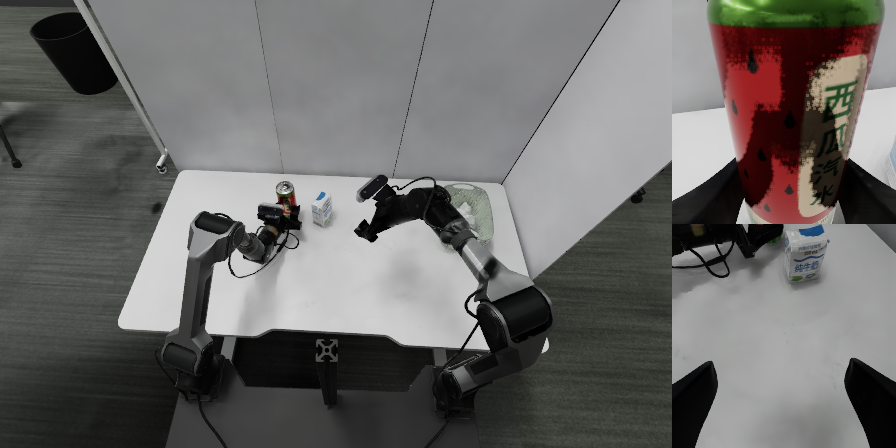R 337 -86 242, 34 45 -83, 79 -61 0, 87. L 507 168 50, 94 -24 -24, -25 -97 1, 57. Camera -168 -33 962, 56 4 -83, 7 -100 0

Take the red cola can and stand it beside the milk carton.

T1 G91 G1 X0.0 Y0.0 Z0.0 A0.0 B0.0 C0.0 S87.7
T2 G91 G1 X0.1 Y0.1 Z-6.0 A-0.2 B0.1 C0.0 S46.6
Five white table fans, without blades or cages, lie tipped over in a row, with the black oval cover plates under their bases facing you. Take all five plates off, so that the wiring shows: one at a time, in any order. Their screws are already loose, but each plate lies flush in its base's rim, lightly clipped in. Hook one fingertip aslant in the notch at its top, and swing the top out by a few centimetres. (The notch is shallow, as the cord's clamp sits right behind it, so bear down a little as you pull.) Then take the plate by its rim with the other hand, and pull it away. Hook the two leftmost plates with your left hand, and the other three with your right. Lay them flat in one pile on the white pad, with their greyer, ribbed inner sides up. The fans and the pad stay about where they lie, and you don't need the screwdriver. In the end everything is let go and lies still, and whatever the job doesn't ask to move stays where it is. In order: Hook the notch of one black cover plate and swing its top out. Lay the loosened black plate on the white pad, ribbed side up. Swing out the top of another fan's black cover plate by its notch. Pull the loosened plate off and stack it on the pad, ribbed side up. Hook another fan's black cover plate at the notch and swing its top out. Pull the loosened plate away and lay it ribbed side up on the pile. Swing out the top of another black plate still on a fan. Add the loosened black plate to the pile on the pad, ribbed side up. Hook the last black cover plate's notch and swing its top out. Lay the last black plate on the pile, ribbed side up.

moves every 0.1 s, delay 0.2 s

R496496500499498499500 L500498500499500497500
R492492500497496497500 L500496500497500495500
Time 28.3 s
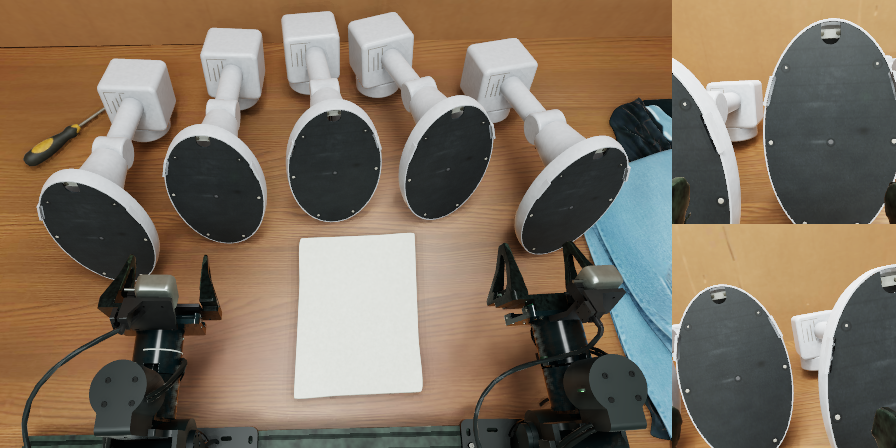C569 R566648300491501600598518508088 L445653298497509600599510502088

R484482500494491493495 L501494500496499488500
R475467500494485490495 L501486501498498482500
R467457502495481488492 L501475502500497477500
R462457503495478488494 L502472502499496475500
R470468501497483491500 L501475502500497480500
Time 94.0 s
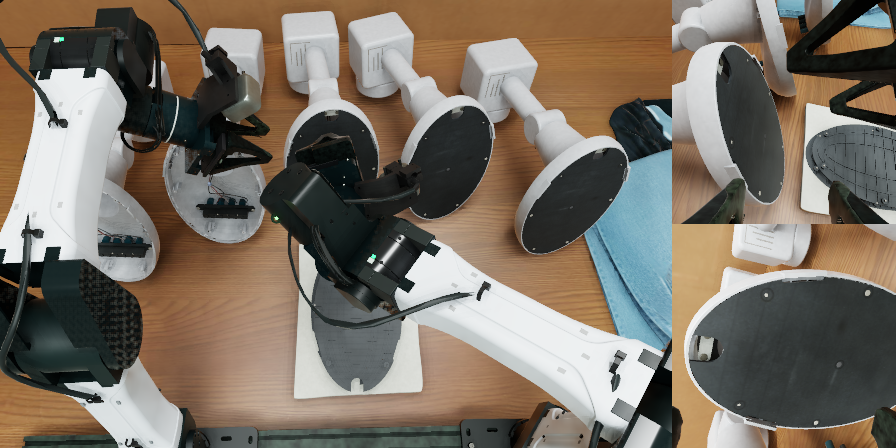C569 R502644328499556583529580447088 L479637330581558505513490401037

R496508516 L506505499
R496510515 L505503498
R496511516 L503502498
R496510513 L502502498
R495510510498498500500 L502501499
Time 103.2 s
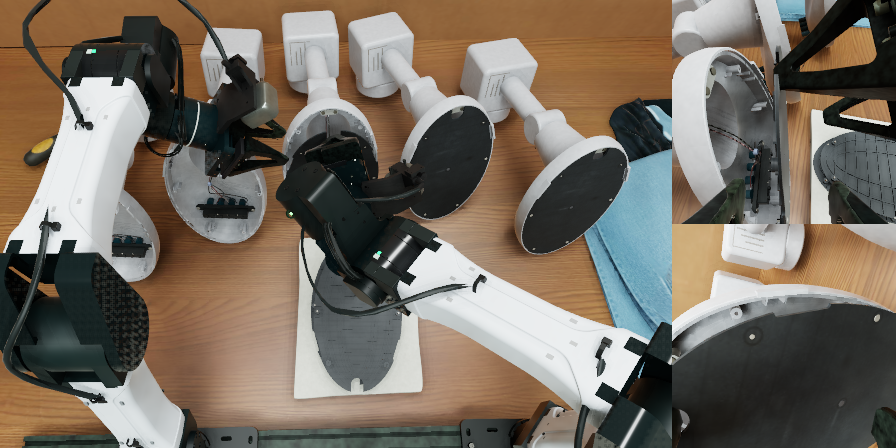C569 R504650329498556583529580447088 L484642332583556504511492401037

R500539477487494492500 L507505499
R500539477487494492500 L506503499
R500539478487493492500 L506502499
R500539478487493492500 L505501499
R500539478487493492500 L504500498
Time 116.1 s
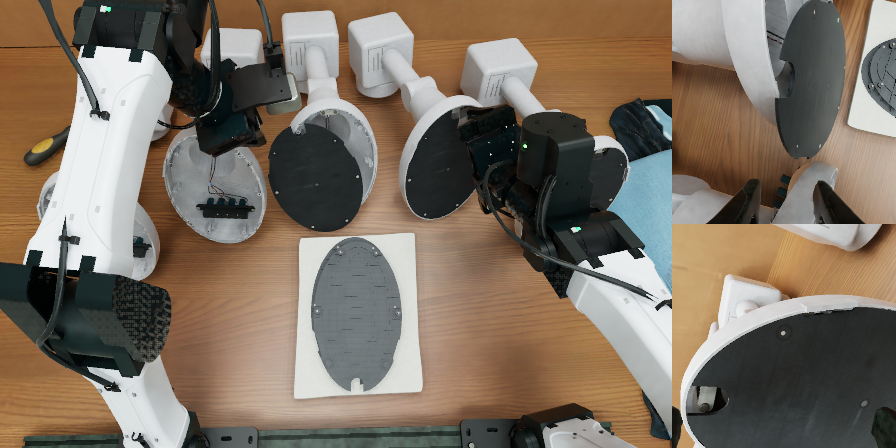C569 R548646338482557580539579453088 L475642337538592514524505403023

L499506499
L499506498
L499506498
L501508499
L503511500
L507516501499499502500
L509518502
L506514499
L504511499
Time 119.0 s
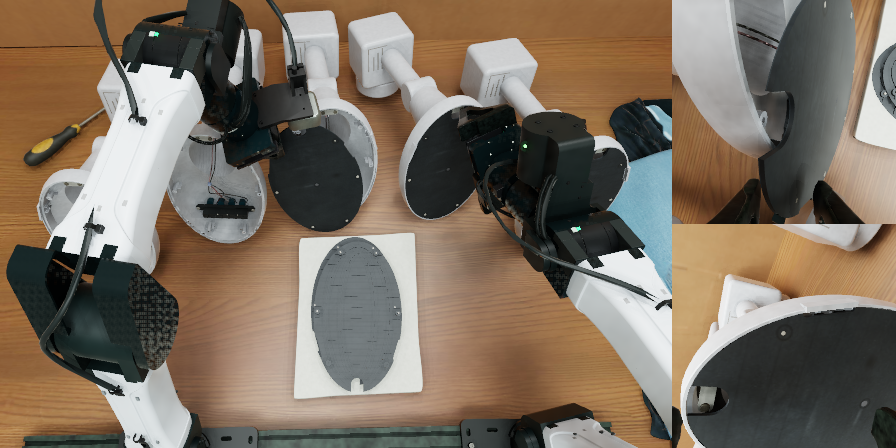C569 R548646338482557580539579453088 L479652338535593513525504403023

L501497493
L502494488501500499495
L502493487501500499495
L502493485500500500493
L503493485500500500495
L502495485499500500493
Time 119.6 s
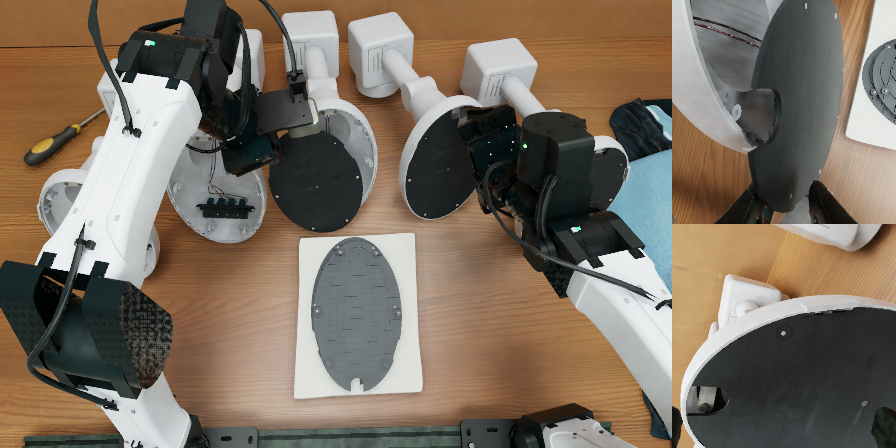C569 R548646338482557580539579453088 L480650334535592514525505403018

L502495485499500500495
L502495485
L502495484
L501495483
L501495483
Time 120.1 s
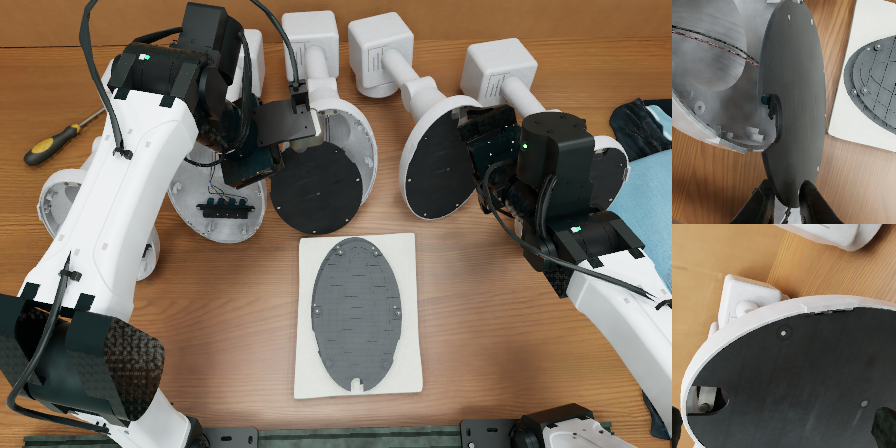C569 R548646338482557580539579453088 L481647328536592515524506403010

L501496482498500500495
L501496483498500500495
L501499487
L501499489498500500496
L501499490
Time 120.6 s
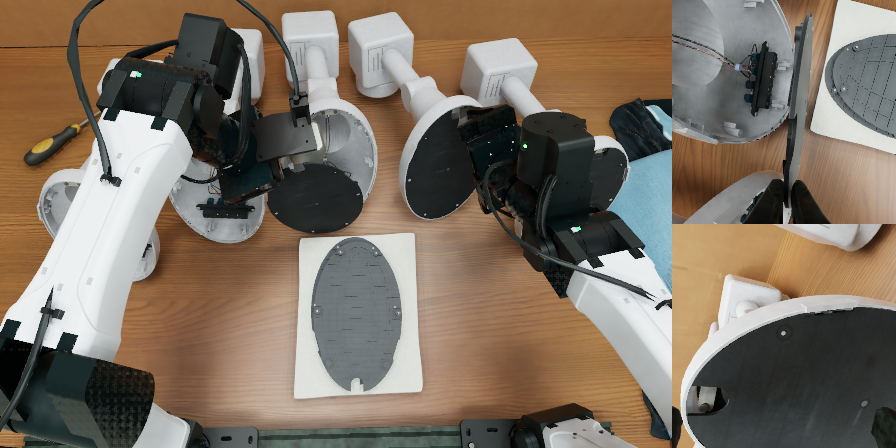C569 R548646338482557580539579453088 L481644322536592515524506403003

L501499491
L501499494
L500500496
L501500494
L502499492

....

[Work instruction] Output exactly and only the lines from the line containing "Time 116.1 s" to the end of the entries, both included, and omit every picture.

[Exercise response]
Time 116.1 s
C569 R548646338482557580539579453088 L475642337538592514524505403023

L499506499
L499506498
L499506498
L501508499
L503511500
L507516501499499502500
L509518502
L506514499
L504511499
Time 119.0 s
C569 R548646338482557580539579453088 L479652338535593513525504403023

L501497493
L502494488501500499495
L502493487501500499495
L502493485500500500493
L503493485500500500495
L502495485499500500493
Time 119.6 s
C569 R548646338482557580539579453088 L480650334535592514525505403018

L502495485499500500495
L502495485
L502495484
L501495483
L501495483
Time 120.1 s
C569 R548646338482557580539579453088 L481647328536592515524506403010

L501496482498500500495
L501496483498500500495
L501499487
L501499489498500500496
L501499490
Time 120.6 s
C569 R548646338482557580539579453088 L481644322536592515524506403003

L501499491
L501499494
L500500496
L501500494
L502499492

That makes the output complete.